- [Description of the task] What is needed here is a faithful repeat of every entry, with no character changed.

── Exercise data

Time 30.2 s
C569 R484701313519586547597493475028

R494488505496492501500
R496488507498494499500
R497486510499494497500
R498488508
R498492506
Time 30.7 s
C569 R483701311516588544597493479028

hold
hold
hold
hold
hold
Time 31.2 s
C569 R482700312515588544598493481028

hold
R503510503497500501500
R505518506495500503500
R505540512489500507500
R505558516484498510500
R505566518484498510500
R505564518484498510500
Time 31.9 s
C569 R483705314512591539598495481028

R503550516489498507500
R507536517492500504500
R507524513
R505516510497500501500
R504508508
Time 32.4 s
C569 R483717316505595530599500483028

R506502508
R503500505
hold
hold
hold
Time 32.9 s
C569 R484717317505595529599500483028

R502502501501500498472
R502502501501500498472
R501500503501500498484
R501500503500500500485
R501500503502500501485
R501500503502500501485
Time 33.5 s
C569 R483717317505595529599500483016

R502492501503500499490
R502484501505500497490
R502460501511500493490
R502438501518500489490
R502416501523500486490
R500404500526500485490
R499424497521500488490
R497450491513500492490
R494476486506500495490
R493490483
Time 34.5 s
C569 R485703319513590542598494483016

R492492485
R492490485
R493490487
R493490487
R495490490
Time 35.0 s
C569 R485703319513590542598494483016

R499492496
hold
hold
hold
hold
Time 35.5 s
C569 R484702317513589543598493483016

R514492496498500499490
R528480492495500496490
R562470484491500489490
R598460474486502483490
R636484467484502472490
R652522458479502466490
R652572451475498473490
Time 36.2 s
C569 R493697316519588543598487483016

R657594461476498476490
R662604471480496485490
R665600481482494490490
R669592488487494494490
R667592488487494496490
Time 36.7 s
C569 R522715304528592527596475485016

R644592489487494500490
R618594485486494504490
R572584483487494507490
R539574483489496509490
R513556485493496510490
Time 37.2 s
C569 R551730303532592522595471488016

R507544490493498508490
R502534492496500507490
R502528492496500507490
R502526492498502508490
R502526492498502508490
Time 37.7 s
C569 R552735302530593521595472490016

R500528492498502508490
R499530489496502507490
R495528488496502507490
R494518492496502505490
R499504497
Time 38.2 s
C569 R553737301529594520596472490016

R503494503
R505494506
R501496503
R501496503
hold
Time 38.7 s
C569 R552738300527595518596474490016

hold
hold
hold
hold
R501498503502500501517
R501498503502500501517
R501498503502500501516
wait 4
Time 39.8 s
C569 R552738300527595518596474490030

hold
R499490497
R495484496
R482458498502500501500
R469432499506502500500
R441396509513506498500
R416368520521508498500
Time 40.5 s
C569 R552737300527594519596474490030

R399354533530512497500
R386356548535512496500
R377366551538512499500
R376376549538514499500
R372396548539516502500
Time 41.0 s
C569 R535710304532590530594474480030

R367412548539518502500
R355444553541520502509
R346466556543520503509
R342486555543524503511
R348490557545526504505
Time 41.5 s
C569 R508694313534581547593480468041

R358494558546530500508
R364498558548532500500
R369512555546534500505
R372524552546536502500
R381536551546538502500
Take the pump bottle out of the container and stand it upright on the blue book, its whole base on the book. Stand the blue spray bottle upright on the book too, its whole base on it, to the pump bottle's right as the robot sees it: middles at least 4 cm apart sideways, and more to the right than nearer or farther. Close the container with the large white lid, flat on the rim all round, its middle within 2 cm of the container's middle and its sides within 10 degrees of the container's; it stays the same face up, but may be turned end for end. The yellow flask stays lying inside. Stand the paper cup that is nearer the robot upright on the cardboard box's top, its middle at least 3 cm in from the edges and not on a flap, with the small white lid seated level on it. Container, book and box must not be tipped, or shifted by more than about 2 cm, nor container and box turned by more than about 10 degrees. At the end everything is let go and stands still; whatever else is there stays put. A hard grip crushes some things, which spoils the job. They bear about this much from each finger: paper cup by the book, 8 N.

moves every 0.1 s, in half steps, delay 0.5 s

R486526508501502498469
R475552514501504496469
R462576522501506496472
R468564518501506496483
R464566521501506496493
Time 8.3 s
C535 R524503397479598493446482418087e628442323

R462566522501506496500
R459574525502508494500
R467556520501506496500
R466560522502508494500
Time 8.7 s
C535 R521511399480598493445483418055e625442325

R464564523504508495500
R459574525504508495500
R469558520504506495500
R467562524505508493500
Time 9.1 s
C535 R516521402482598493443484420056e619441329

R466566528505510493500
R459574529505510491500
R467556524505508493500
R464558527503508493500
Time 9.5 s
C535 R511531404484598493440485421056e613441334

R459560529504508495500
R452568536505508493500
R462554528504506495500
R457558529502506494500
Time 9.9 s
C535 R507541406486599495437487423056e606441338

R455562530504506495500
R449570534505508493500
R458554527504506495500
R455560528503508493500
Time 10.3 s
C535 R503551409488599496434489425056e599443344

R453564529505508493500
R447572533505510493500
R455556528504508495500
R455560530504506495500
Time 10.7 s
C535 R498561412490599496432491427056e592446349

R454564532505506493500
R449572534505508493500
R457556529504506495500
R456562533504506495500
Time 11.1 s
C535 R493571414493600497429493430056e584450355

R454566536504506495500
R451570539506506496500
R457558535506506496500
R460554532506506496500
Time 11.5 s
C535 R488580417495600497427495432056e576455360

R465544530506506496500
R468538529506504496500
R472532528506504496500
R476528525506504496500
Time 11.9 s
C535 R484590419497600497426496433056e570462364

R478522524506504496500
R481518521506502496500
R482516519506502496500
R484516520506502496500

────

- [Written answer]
Time 30.2 s
C569 R484701313519586547597493475028

R494488505496492501500
R496488507498494499500
R497486510499494497500
R498488508
R498492506
Time 30.7 s
C569 R483701311516588544597493479028

hold
hold
hold
hold
hold
Time 31.2 s
C569 R482700312515588544598493481028

hold
R503510503497500501500
R505518506495500503500
R505540512489500507500
R505558516484498510500
R505566518484498510500
R505564518484498510500
Time 31.9 s
C569 R483705314512591539598495481028

R503550516489498507500
R507536517492500504500
R507524513
R505516510497500501500
R504508508
Time 32.4 s
C569 R483717316505595530599500483028

R506502508
R503500505
hold
hold
hold
Time 32.9 s
C569 R484717317505595529599500483028

R502502501501500498472
R502502501501500498472
R501500503501500498484
R501500503500500500485
R501500503502500501485
R501500503502500501485
Time 33.5 s
C569 R483717317505595529599500483016

R502492501503500499490
R502484501505500497490
R502460501511500493490
R502438501518500489490
R502416501523500486490
R500404500526500485490
R499424497521500488490
R497450491513500492490
R494476486506500495490
R493490483
Time 34.5 s
C569 R485703319513590542598494483016

R492492485
R492490485
R493490487
R493490487
R495490490
Time 35.0 s
C569 R485703319513590542598494483016

R499492496
hold
hold
hold
hold
Time 35.5 s
C569 R484702317513589543598493483016

R514492496498500499490
R528480492495500496490
R562470484491500489490
R598460474486502483490
R636484467484502472490
R652522458479502466490
R652572451475498473490
Time 36.2 s
C569 R493697316519588543598487483016

R657594461476498476490
R662604471480496485490
R665600481482494490490
R669592488487494494490
R667592488487494496490
Time 36.7 s
C569 R522715304528592527596475485016

R644592489487494500490
R618594485486494504490
R572584483487494507490
R539574483489496509490
R513556485493496510490
Time 37.2 s
C569 R551730303532592522595471488016

R507544490493498508490
R502534492496500507490
R502528492496500507490
R502526492498502508490
R502526492498502508490
Time 37.7 s
C569 R552735302530593521595472490016

R500528492498502508490
R499530489496502507490
R495528488496502507490
R494518492496502505490
R499504497
Time 38.2 s
C569 R553737301529594520596472490016

R503494503
R505494506
R501496503
R501496503
hold
Time 38.7 s
C569 R552738300527595518596474490016

hold
hold
hold
hold
R501498503502500501517
R501498503502500501517
R501498503502500501516
wait 4
Time 39.8 s
C569 R552738300527595518596474490030

hold
R499490497
R495484496
R482458498502500501500
R469432499506502500500
R441396509513506498500
R416368520521508498500
Time 40.5 s
C569 R552737300527594519596474490030

R399354533530512497500
R386356548535512496500
R377366551538512499500
R376376549538514499500
R372396548539516502500
Time 41.0 s
C569 R535710304532590530594474480030

R367412548539518502500
R355444553541520502509
R346466556543520503509
R342486555543524503511
R348490557545526504505
Time 41.5 s
C569 R508694313534581547593480468041

R358494558546530500508
R364498558548532500500
R369512555546534500505
R372524552546536502500
R381536551546538502500
Take the pump bottle out of the container and stand it upright on the blue book, its whole base on the book. Stand the blue spray bottle upright on the book too, its whole base on it, to the pump bottle's right as the robot sees it: middles at least 4 cm apart sideways, and more to the right than nearer or farther. Close the container with the large white lid, flat on the rim all round, its middle within 2 cm of the container's middle and its sides within 10 degrees of the container's; it stays the same face up, but may be turned end for end. The yellow flask stays lying inside. Stand the paper cup that is nearer the robot upright on the cardboard box's top, its middle at least 3 cm in from the edges and not on a flap, with the small white lid seated level on it. Container, book and box must not be tipped, or shifted by more than about 2 cm, nor container and box turned by more than about 10 degrees. At the end everything is let go and stands still; whatever else is there stays put. A hard grip crushes some things, which spoils the job. They bear about this much from each finger: paper cup by the book, 8 N.

moves every 0.1 s, in half steps, delay 0.5 s

R486526508501502498469
R475552514501504496469
R462576522501506496472
R468564518501506496483
R464566521501506496493
Time 8.3 s
C535 R524503397479598493446482418087e628442323

R462566522501506496500
R459574525502508494500
R467556520501506496500
R466560522502508494500
Time 8.7 s
C535 R521511399480598493445483418055e625442325

R464564523504508495500
R459574525504508495500
R469558520504506495500
R467562524505508493500
Time 9.1 s
C535 R516521402482598493443484420056e619441329

R466566528505510493500
R459574529505510491500
R467556524505508493500
R464558527503508493500
Time 9.5 s
C535 R511531404484598493440485421056e613441334

R459560529504508495500
R452568536505508493500
R462554528504506495500
R457558529502506494500
Time 9.9 s
C535 R507541406486599495437487423056e606441338

R455562530504506495500
R449570534505508493500
R458554527504506495500
R455560528503508493500
Time 10.3 s
C535 R503551409488599496434489425056e599443344

R453564529505508493500
R447572533505510493500
R455556528504508495500
R455560530504506495500
Time 10.7 s
C535 R498561412490599496432491427056e592446349

R454564532505506493500
R449572534505508493500
R457556529504506495500
R456562533504506495500
Time 11.1 s
C535 R493571414493600497429493430056e584450355

R454566536504506495500
R451570539506506496500
R457558535506506496500
R460554532506506496500
Time 11.5 s
C535 R488580417495600497427495432056e576455360

R465544530506506496500
R468538529506504496500
R472532528506504496500
R476528525506504496500
Time 11.9 s
C535 R484590419497600497426496433056e570462364

R478522524506504496500
R481518521506502496500
R482516519506502496500
R484516520506502496500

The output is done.